Grounded in first-hand experience from both OEM and manufacturing perspectives, this panel will focus on what works, what fails, and how MedTech teams can take a more structured, strategic approach to advancing automation and building scalable manufacturing systems. The conversation examines this gap through the lens of manufacturing maturity, with insights from Teleflex and Vantedge Medical on how systems evolve from isolated automation to connected, data-driven operations.
Panelists will share real-world lessons from implementation, including how OEM teams align internal stakeholders across engineering, operations, and commercial functions while coordinating with manufacturing partners.
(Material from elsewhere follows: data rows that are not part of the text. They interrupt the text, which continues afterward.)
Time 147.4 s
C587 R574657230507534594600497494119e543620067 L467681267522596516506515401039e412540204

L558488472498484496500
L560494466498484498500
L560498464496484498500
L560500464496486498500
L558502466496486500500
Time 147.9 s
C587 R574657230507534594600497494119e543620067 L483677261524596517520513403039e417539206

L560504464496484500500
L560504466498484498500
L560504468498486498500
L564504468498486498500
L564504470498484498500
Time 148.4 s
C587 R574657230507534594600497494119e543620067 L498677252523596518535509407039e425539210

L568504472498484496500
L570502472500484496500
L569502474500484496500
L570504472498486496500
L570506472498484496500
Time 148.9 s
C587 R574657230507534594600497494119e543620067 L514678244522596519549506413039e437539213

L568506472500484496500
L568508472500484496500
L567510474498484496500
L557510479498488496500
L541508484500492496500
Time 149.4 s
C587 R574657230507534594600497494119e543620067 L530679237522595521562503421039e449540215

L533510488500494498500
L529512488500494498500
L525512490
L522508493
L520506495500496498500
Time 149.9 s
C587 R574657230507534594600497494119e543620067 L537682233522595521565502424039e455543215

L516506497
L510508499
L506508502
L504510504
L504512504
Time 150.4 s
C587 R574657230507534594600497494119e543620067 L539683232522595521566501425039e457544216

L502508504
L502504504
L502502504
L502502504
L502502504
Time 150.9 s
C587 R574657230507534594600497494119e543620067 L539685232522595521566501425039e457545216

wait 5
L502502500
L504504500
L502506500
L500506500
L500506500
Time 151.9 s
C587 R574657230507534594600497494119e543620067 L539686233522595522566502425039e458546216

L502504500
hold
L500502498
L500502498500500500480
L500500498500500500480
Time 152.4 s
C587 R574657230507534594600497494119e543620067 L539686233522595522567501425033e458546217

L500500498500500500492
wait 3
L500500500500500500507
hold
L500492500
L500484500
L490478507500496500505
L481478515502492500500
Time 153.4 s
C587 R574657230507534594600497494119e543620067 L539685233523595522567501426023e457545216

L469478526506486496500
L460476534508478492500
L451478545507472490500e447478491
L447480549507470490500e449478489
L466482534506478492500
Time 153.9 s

Topics will include system integration, data utilization, and the operational and organizational barriers that often slow progress.
A key focus will be on how automation strategies are developed and sustained over time, including the role of internal teams and cross-functional alignment in driving business outcomes. Drawing on experience supporting surgical business units, the discussion will highlight how automation decisions impact not only manufacturing performance, but also broader commercial and operational commitments.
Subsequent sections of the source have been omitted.